Between grunts of effort, Parry said, “It’s been thirteen fucking years. Hasn’t she paid enough, without being lied to, without being cheated?”
“Put… the tank…back.”
His grip slipped where the geckoflex patch on his right glove had been wearing thin. Svetlana took advantage, heaving the tank her way, trying to twist it from his grip. Parry scrabbled for another purchase with his free hand but ended up overcompensating for Svetlana’s twisting motion. The tank skidded from his hands. For a moment Svetlana had it, but while she could manage the tank’s weight easily enough, it still had a tonne of inertia. In that one fumbling instant it had picked up dangerous speed. It was like trying to catch a falling engine block.

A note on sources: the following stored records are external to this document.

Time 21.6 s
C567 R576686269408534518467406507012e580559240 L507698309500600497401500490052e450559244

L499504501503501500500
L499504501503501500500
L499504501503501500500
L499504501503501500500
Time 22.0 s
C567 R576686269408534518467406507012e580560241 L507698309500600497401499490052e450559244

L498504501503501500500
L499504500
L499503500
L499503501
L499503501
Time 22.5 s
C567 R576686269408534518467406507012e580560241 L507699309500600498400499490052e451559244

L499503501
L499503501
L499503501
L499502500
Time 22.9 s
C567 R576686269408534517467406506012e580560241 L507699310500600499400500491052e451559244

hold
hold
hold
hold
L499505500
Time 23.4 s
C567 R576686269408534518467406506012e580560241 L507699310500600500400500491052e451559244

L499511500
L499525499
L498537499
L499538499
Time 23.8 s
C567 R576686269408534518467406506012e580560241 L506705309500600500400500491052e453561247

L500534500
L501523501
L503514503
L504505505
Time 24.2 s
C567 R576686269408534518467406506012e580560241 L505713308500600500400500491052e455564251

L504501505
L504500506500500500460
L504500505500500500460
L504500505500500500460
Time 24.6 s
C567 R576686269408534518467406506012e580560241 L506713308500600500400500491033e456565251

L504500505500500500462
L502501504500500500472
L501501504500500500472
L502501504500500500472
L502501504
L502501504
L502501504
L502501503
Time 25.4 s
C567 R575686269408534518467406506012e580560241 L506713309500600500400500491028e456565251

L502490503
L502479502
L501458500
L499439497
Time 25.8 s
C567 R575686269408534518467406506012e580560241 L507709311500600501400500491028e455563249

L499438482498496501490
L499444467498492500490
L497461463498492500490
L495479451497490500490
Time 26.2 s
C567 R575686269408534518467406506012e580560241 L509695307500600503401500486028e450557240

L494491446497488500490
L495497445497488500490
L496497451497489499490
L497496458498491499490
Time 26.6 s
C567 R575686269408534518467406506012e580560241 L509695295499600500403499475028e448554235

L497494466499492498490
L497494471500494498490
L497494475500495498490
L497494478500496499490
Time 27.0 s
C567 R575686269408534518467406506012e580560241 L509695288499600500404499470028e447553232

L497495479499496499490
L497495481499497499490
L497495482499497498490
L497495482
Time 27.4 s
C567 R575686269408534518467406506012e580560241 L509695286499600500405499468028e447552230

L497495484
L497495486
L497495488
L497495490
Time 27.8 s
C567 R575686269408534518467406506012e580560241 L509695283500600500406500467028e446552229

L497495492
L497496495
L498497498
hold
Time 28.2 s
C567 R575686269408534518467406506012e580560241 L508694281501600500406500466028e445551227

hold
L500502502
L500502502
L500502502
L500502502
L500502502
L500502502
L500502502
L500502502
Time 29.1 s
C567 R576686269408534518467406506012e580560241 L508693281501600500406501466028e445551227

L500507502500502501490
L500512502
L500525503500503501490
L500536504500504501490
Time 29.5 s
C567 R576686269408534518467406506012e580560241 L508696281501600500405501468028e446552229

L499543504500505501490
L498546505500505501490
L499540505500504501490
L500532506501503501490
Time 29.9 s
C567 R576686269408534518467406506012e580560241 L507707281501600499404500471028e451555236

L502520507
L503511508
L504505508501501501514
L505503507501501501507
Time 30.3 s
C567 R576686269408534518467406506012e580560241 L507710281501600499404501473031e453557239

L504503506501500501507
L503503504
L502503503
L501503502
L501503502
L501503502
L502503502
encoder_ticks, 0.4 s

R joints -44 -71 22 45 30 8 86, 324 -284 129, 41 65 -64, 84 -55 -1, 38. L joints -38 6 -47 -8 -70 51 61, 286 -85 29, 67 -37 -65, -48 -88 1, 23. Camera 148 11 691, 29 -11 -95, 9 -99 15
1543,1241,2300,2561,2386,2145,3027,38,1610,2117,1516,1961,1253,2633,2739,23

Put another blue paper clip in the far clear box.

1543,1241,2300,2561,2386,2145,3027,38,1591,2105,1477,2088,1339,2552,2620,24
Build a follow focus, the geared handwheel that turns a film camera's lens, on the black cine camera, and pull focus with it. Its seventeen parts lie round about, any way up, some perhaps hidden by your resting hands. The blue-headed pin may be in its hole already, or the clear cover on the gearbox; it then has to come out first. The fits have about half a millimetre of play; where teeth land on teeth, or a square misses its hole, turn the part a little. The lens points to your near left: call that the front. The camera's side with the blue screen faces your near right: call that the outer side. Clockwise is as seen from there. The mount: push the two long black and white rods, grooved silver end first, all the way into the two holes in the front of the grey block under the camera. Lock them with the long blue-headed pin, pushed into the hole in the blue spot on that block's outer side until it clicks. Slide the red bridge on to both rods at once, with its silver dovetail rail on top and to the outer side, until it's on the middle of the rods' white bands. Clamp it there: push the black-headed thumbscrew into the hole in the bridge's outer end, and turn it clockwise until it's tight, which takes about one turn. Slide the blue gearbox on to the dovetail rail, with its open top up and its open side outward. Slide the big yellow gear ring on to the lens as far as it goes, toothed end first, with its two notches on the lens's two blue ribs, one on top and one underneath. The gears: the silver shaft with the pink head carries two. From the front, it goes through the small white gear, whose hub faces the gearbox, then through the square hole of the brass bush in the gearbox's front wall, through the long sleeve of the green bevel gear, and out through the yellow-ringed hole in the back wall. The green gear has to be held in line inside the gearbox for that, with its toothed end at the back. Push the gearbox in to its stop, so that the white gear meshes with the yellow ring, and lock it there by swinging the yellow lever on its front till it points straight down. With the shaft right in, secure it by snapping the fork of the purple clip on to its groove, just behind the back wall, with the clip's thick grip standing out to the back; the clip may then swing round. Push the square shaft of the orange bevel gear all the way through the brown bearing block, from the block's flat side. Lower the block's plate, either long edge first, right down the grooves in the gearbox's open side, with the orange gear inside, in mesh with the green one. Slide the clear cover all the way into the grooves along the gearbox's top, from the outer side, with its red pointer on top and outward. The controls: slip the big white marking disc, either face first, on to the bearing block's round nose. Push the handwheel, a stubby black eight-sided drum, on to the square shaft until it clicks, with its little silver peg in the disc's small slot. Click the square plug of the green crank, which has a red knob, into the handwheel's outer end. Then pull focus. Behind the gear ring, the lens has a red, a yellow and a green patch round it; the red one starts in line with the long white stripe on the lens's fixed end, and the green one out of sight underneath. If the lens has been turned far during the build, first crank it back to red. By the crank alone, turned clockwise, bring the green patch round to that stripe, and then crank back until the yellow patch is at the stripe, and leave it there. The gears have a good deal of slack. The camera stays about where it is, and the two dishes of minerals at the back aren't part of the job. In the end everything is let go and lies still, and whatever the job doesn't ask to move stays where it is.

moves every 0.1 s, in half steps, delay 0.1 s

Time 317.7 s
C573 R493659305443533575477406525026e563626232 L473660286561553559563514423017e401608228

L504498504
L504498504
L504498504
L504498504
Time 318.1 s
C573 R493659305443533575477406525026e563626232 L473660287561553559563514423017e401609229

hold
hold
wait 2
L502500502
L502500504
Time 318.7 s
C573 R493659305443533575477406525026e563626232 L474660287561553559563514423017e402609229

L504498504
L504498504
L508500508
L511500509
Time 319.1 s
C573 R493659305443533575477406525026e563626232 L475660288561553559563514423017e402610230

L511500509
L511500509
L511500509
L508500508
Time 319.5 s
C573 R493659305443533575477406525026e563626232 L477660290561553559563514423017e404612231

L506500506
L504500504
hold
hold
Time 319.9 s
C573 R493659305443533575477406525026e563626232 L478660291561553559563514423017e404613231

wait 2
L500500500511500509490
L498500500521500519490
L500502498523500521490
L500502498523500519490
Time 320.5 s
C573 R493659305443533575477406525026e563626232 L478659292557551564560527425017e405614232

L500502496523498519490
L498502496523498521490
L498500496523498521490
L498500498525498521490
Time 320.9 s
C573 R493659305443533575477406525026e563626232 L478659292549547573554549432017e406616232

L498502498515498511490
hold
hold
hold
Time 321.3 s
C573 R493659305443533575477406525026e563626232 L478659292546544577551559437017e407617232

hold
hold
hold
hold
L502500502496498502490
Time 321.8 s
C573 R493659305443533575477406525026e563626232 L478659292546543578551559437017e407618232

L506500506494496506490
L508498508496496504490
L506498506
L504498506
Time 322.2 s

The tank slipped from her grip. She tried to catch it, but it was already on its way to the ground, picking up momentum with every second it fell. The stiff articulation of the suits made it impossible for them to dive down and catch it. All they could do was watch as the tank rammed the floor like a rudder-locked supertanker. The glass held — it was space qualified, after all — but the lid popped free, allowing the remaining water to slurp out in a slow, sickly tidal wave, freighted with fish. “Oh, fuck,” Svetlana said.
The water oozed in all directions, surface tension pulling it into an amoeba-like shape that appeared to spread out with a vague sense of will. The startled fish flopped around in the shallows with uncomprehending goggle eyes, flapping their tails and gaping their mouths in existential crisis.